そこへ、電子帳簿保存法、インボイス制度などの税制改正が重なり、「いよいよアウトソースしようか」と検討する企業は多いのかなと思います。
経理部門をアウトソースするメリットとは
ーー人手不足、業務増などが経理部門のアウトソースの背景にあるんですね。経理部門をアウトソースすることのメリットとしてどんなことが言えるでしょうか。
一番のメリットは、プロが常に最新・最適な方法で業務を遂行する点だと思います。
最近では、経理業務を効率化するツールもさまざま開発されています。当社でも「freee」「マネーフォワード」「バクラク」をはじめとする複数のツールを活用していますが、このようなツールは常に新しくリリースされたり、機能がアップデートされたりします。日常的な業務に加えて、各社の経理部門が常に最新の情報を追っていくのは大変なことです。
だからこそ、「 CASTER BIZ accounting 」のように複数社から経理業務を請け負ってノウハウや知見が蓄積されているアウトソースサービスに依頼をすることは、非常に有効だと思います。最新のツール、最適な方法で業務を進めることができるので、結果的に業務の最適化を期待できます。
ーー変化のスピードが早い時代ですからね。アウトソースにより、変化についていくことができ、かつ専門知識のあるプロに頼れるということですね。
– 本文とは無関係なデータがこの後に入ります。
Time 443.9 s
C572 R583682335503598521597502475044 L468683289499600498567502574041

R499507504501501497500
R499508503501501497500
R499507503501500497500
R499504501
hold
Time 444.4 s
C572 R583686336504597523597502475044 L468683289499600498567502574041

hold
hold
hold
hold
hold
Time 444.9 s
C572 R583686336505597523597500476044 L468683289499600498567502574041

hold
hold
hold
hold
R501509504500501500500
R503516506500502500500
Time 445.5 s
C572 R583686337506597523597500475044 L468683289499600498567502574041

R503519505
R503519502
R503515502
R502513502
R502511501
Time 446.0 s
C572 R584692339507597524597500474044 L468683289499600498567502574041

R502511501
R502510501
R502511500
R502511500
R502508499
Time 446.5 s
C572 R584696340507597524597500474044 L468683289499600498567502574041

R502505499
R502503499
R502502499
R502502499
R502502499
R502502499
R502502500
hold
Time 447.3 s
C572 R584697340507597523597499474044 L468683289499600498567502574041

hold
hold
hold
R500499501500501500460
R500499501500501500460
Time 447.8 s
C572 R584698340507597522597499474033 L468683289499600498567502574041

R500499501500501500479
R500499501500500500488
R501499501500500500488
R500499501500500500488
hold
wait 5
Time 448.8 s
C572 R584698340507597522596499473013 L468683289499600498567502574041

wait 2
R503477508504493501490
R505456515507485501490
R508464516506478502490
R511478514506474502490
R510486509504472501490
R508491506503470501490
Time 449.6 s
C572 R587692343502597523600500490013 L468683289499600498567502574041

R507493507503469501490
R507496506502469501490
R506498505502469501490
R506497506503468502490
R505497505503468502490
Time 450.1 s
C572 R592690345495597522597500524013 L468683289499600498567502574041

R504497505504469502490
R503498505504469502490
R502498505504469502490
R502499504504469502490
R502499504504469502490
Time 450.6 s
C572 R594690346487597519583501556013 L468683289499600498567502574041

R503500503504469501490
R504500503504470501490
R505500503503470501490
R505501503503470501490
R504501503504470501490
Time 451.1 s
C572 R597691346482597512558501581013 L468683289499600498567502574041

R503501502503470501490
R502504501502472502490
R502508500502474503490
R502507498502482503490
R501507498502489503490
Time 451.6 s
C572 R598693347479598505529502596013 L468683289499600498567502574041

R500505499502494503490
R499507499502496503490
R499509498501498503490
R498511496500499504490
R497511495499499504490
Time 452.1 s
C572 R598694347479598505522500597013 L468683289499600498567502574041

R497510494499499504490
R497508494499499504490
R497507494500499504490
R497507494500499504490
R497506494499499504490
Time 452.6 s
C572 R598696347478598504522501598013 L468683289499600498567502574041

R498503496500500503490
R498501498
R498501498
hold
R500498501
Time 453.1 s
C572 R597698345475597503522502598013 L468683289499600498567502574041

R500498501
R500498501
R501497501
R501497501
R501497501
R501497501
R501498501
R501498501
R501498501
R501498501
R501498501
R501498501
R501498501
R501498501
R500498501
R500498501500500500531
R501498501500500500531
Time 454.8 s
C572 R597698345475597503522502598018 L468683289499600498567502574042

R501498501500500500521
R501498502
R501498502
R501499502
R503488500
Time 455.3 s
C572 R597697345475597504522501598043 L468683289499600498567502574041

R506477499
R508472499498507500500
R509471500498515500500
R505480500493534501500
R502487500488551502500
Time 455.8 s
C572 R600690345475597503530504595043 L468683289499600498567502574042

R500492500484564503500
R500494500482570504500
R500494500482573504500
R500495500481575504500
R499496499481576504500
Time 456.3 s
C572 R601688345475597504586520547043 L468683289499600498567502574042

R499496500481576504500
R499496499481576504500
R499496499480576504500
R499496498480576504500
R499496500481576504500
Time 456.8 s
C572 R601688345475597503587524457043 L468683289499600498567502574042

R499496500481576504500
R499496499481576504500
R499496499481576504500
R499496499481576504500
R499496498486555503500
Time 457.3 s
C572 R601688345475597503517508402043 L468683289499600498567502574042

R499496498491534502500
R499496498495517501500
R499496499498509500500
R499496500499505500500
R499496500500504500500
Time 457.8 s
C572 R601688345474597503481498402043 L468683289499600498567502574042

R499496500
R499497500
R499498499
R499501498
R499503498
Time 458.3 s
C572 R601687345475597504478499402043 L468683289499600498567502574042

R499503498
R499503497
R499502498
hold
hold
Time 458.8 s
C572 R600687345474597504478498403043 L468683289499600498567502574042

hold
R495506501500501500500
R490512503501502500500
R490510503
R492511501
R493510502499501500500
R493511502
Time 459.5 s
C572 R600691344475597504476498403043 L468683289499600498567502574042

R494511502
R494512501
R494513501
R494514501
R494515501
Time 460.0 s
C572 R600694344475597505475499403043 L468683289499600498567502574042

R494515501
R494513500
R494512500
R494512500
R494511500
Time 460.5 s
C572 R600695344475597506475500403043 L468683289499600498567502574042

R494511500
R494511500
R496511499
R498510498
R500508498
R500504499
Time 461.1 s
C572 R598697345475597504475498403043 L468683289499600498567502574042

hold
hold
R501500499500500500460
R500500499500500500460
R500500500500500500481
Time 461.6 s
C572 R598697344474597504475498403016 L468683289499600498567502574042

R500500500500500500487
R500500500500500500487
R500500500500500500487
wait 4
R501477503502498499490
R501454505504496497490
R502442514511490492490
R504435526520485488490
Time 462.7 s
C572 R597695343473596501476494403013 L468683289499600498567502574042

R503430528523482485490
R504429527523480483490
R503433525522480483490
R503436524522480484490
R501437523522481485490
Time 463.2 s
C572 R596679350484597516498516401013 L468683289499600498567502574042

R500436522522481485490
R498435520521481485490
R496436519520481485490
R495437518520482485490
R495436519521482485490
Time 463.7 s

はい。AIの台頭によりさまざまな業務の自動化が進むなか、経理は「将来なくなる仕事」と揶揄される場面も見かけます。そういった背景も、仕事に就く人が減っている理由の1つでしょう。ただ、現時点では経理業務のすべてを自動化するのはまだ難しく、最終的には人の手と経験が必要となります。本当に正しいかどうかの確認や判断は人の手で行わなければならず、そこには専門知識や経験が必要です。
しかし、先ほどお話した人材不足・高齢化により、自社でプロを雇い続けることが困難になりつつあります。
他にも、経理は月末月初が特に忙しいなど、月のなかでも業務ボリュームに偏りが生じる業種です。業務量が毎日一定でないため、直接雇用よりもアウトソースに頼る方が業務ボリュームの変化に対応しやすいというのもメリットですね。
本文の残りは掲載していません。